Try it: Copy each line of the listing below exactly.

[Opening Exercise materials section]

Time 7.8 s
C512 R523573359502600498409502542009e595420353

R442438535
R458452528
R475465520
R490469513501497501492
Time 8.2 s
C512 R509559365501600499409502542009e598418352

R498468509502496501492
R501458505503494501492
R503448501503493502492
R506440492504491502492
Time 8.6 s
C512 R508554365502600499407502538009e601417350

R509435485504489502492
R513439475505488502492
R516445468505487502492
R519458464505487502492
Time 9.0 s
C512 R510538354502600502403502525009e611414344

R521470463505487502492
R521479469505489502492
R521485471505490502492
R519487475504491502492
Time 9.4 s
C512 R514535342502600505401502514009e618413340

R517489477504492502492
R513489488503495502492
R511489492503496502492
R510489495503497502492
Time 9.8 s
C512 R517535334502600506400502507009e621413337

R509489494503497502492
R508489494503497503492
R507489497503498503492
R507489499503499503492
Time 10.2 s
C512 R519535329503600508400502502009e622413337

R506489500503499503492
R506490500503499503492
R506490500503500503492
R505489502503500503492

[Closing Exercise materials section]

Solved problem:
Time 7.8 s
C512 R523573359502600498409502542009e595420353

R442438535
R458452528
R475465520
R490469513501497501492
Time 8.2 s
C512 R509559365501600499409502542009e598418352

R498468509502496501492
R501458505503494501492
R503448501503493502492
R506440492504491502492
Time 8.6 s
C512 R508554365502600499407502538009e601417350

R509435485504489502492
R513439475505488502492
R516445468505487502492
R519458464505487502492
Time 9.0 s
C512 R510538354502600502403502525009e611414344

R521470463505487502492
R521479469505489502492
R521485471505490502492
R519487475504491502492
Time 9.4 s
C512 R514535342502600505401502514009e618413340

R517489477504492502492
R513489488503495502492
R511489492503496502492
R510489495503497502492
Time 9.8 s
C512 R517535334502600506400502507009e621413337

R509489494503497502492
R508489494503497503492
R507489497503498503492
R507489499503499503492
Time 10.2 s
C512 R519535329503600508400502502009e622413337

R506489500503499503492
R506490500503499503492
R506490500503500503492
R505489502503500503492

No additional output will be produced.